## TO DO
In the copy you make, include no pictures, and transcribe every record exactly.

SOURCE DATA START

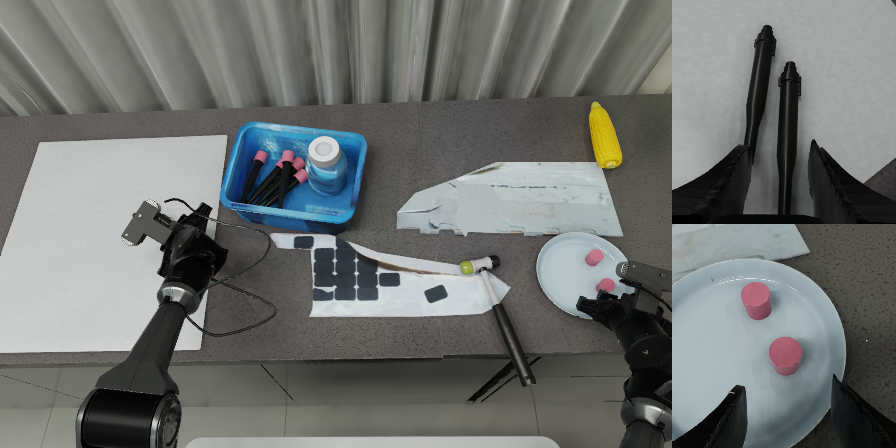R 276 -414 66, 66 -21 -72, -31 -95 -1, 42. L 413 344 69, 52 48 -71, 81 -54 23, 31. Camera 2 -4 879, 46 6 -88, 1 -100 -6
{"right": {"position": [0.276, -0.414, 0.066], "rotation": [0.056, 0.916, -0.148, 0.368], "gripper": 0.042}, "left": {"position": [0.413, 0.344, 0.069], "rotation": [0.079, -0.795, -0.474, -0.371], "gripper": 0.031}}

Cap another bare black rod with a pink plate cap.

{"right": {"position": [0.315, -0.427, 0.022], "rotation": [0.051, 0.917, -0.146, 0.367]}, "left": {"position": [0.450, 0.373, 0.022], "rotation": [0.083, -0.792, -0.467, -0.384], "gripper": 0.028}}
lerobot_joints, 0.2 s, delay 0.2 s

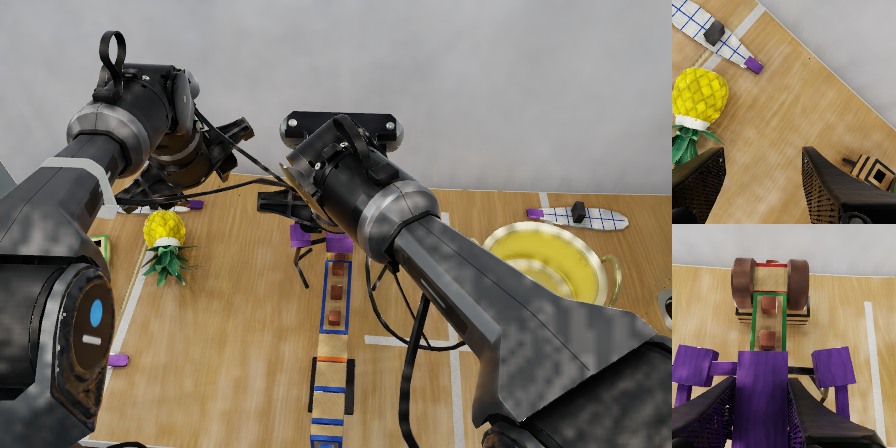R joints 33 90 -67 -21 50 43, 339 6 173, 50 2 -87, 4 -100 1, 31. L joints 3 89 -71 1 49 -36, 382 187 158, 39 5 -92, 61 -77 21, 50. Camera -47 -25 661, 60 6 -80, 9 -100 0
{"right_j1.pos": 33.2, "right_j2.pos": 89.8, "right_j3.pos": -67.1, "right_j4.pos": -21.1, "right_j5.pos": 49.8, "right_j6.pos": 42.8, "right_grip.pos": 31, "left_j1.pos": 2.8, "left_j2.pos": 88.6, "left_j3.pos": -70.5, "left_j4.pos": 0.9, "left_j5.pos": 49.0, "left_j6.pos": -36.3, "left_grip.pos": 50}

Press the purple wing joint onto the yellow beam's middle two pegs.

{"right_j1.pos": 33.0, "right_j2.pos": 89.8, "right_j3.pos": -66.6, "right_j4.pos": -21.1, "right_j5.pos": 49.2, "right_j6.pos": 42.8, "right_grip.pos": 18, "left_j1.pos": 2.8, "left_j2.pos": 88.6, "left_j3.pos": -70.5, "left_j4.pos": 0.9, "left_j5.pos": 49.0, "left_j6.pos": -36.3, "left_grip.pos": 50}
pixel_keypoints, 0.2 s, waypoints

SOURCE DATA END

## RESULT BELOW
R 276 -414 66, 66 -21 -72, -31 -95 -1, 42. L 413 344 69, 52 48 -71, 81 -54 23, 31. Camera 2 -4 879, 46 6 -88, 1 -100 -6
{"right": {"position": [0.276, -0.414, 0.066], "rotation": [0.056, 0.916, -0.148, 0.368], "gripper": 0.042}, "left": {"position": [0.413, 0.344, 0.069], "rotation": [0.079, -0.795, -0.474, -0.371], "gripper": 0.031}}

Cap another bare black rod with a pink plate cap.

{"right": {"position": [0.315, -0.427, 0.022], "rotation": [0.051, 0.917, -0.146, 0.367]}, "left": {"position": [0.450, 0.373, 0.022], "rotation": [0.083, -0.792, -0.467, -0.384], "gripper": 0.028}}
lerobot_joints, 0.2 s, delay 0.2 s

R joints 33 90 -67 -21 50 43, 339 6 173, 50 2 -87, 4 -100 1, 31. L joints 3 89 -71 1 49 -36, 382 187 158, 39 5 -92, 61 -77 21, 50. Camera -47 -25 661, 60 6 -80, 9 -100 0
{"right_j1.pos": 33.2, "right_j2.pos": 89.8, "right_j3.pos": -67.1, "right_j4.pos": -21.1, "right_j5.pos": 49.8, "right_j6.pos": 42.8, "right_grip.pos": 31, "left_j1.pos": 2.8, "left_j2.pos": 88.6, "left_j3.pos": -70.5, "left_j4.pos": 0.9, "left_j5.pos": 49.0, "left_j6.pos": -36.3, "left_grip.pos": 50}

Press the purple wing joint onto the yellow beam's middle two pegs.

{"right_j1.pos": 33.0, "right_j2.pos": 89.8, "right_j3.pos": -66.6, "right_j4.pos": -21.1, "right_j5.pos": 49.2, "right_j6.pos": 42.8, "right_grip.pos": 18, "left_j1.pos": 2.8, "left_j2.pos": 88.6, "left_j3.pos": -70.5, "left_j4.pos": 0.9, "left_j5.pos": 49.0, "left_j6.pos": -36.3, "left_grip.pos": 50}
pixel_keypoints, 0.2 s, waypoints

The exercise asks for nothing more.